La primera vez que vi jugar en directo a Pau fue en junio de 2001, cuando aquel junior delgado y larguirucho arrasó con el Barça el viejo pabellón de la Ciudad Deportiva del Real Madrid. Al chaval, que metió 22 puntos y se proclamó campeón de liga en la cancha del eterno rival, daba gusto verlo y los aficionados madridistas (los buenos) aplaudieron la exhibición de baloncesto que presenciaron.
Hace ocho años era impensable que un español pudiera ser pieza fundamental en el campeón de la NBA, sólo un superclase como Gasol ha podido ir rompiendo una barrera tras otra hasta hacer realidad el sueño.

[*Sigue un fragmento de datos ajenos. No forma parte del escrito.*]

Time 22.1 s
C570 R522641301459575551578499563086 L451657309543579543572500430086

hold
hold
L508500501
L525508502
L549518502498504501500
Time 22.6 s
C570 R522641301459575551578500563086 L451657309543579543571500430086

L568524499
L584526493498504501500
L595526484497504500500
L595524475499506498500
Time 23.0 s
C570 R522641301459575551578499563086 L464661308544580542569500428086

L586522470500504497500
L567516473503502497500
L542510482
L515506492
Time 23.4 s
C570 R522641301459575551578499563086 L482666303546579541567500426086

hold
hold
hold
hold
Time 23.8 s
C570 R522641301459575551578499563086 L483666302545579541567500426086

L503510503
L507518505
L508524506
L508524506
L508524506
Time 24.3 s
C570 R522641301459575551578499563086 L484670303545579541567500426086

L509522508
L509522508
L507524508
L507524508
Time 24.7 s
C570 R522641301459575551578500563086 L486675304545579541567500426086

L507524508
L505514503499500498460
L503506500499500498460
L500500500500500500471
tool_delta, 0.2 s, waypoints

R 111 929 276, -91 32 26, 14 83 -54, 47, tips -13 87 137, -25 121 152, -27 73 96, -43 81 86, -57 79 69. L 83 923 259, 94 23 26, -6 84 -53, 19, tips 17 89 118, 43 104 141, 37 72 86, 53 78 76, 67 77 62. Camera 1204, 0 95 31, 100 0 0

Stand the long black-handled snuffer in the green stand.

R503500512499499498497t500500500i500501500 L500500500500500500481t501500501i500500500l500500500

A Pau lo hemos visto batirse el cobre como novato en Menphis rabiando por perder casi todos los partidos; ganarse el respeto del mundo liderando la selección; dejarse la barba para llegar al All-Star; llorar por una lesión de tobillo que dolió en todas las casas de España; hacer el tonto con en Neng en el programa de Buenafuente...¡Qué grande y qué sencillo a la vez!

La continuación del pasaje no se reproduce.